Вино, таким образом, стало важным элементом освоения Россией норм европейской жизни. Уходящий корнями в XVI век и многократно усиленный Петром Великим в начале XVIII века поворот к Европе стал отличительной чертой России при Романовых. И даже самые большие приверженцы идеи русской исключительности — такие, как славянофилы, тосковавшие по коллективистской византийской утопии, якобы существовавшей до петровского разложения, — сильно полагались на идеи и идеологии европейского происхождения, когда эту утопию себе воображали. Точно так же и мысль о том, что вино обладает большим значением как маркер идентичности, стала в России предметом веры — сначала, в XVIII–XIX веках, среди богатых людей, тративших значительные состояния, чтобы прекрасные французские и немецкие вино и шампанское украшали их столы; затем среди отечественных виноделов, которые изо всех сил и без тени смущения пытались производить вина, достаточно приличные для завоевания одобрения и уважения в Европе; и, наконец, даже среди нового большевистского правительства, в целом имевшего мало общего с теми, кто пил вино. Для всех этих людей вино было важной составляющей хорошей жизни, а иногда и главным ее компонентом. Указывавшее на цивилизационную идентичность там, где цивилизационные заботы всегда были более-менее на поверхности, вино было наделено в России значением, которого в других странах у него не было.

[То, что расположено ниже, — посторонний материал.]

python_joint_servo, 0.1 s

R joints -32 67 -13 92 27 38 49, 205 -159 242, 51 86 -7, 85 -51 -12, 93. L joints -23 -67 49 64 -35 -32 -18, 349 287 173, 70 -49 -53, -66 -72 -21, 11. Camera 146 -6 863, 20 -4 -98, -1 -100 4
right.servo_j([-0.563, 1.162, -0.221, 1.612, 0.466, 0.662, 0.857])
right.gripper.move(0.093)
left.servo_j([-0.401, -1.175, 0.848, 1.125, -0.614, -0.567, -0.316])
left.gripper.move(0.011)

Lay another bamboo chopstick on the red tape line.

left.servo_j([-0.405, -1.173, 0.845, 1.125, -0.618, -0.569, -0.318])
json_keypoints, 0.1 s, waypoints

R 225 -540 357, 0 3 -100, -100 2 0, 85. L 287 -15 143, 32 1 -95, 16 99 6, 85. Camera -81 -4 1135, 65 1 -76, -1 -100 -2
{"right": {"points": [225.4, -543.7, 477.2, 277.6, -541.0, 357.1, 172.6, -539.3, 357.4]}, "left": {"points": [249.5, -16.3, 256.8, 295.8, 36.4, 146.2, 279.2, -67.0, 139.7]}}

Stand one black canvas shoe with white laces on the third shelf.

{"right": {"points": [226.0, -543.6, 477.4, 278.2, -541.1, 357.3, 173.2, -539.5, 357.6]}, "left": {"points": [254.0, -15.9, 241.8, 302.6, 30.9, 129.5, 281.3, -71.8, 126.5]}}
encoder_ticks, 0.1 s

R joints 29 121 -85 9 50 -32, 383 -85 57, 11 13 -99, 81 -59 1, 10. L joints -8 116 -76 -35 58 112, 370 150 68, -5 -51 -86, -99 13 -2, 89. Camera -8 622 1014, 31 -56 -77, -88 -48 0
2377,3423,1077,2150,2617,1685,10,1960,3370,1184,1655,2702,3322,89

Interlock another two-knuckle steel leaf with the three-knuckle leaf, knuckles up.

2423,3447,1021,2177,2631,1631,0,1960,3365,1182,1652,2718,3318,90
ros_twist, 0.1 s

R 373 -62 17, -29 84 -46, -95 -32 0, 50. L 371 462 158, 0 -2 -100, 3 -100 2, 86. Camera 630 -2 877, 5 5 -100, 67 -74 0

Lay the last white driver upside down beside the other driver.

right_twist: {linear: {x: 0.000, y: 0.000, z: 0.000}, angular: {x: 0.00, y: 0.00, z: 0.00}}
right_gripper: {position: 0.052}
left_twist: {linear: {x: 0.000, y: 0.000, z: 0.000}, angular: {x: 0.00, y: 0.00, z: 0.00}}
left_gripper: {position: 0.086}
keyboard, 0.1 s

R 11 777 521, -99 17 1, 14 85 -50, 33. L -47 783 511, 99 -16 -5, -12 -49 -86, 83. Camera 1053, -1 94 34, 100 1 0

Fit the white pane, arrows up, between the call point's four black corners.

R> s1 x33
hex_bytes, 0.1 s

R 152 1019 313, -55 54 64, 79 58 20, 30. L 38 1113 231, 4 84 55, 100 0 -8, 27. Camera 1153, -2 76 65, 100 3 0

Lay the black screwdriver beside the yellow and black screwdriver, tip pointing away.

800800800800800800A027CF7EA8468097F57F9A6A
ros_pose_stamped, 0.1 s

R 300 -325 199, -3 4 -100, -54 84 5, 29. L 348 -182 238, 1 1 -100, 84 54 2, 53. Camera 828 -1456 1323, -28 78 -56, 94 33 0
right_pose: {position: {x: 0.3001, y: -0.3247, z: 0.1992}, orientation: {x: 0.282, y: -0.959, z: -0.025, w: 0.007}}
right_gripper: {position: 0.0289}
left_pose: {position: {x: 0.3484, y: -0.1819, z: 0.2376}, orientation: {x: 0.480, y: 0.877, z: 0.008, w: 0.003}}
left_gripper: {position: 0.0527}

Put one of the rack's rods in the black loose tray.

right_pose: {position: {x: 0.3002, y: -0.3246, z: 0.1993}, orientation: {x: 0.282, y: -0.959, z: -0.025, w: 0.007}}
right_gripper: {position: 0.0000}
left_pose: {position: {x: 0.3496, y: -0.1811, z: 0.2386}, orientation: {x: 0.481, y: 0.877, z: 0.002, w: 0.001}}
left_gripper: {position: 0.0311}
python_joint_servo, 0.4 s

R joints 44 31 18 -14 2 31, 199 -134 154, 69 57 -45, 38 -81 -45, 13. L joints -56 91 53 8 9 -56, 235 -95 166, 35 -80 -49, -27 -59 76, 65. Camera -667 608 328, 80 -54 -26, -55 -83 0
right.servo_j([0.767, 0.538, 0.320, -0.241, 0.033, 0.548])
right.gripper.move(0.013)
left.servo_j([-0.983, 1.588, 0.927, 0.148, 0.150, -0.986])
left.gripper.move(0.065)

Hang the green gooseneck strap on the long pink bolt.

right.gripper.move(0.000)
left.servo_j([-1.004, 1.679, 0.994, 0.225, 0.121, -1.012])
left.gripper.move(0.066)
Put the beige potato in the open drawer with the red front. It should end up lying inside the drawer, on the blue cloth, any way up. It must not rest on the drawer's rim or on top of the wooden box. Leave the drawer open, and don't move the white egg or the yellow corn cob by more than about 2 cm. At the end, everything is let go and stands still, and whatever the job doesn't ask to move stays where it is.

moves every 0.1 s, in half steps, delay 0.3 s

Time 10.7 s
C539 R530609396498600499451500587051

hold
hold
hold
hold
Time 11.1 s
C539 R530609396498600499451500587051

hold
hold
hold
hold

Даже во Франции, где в конце XIX века вино стало восприниматься как уникальное национальное достижение, оно не имело такой цивилизационной родословной, какая была у него в России [14]. Продавщица из статьи Строганова права: даже советское вино было вином, что означало ощутимую связь между пустыми полками в тверском магазине начала 1980‑х, где Строганов чудом нашел две бутылки неизвестного вина, и погребами и виноградниками Тосканы и долины Луары, которые Строганов едва ли мог себе представить. На этой «совершенно верной презумпции» будет основана не только остальная часть этой вводной главы, но и книга в целом.

***

Россия была знакома с вином задолго до того, как освоила виноградарство. Последнее, вероятно, произошло в середине 1630‑х годов, когда персидские купцы, направлявшиеся к австрийскому двору, остановились в Астрахани, включенной в состав России во время правления Ивана IV 80 годами ранее. Расположенный на 46‑м градусе северной широты — примерно на одном уровне с Бордо — и недалеко от устья Волги, этот город отличался непривычным климатом: лето было чрезвычайно жарким и засушливым, что объяснялось близостью к пустыням Центральной Азии. По преданию, купцы поделились с местными монахами вином, которое везли с собой, и научили их разводить виноград [15]. Знакомство же русских с вином значительно древнее. В эпизоде Повести временных лет о 969 годе сказано, что Святослав, сын княгини Ольги, захотел переехать из Киева в город Переяславец-на-Дунае из‑за наличия там «золота, паволок, вина, различных плодов». Согласно Хорасу Г. Ланту, в Повести временных лет глагол «пить» употребляется в сочетании с «водой» в двух местах, с «вином» — в трех, а с «вином» и «медовухой» сразу — еще в семи. Великий злодей Киевской Руси братоубийца Святополк любил пить вино, слушая струнную музыку. Иван Прыжов, автор красочной истории традиционного русского кабака, написанной в XIX веке на основе первоисточников, отмечал, что «виноградное вино» было широко доступно в Киевской Руси к X веку и стоило не слишком дорого. «Ипатьевская летопись» гласит, что князь Святослав Ольгович в 1146 году имел в своем доме 80 амфор (корчаг) вина, что равнялось примерно 2000 литров. В «Слове о полку Игореве», приблизительно датируемом концом XII века, указано, что за описанными в нем событиями последовал пир, частью которого было «питие <…> многое, мед и квас, вино». Относительную распространенность вина в Киевской Руси обусловливали южные торговые пути, связывавшие бассейн Днепра с греческой цивилизацией в Константинополе, и близость к (неславянским) виноградарским сообществам на северном побережье Черного моря и в Крыму. Вино, по-видимому, было не столь распространено, как медовуха и квас, но все же более чем на 500 лет опередило водку и любой другой дистиллированный алкоголь [16].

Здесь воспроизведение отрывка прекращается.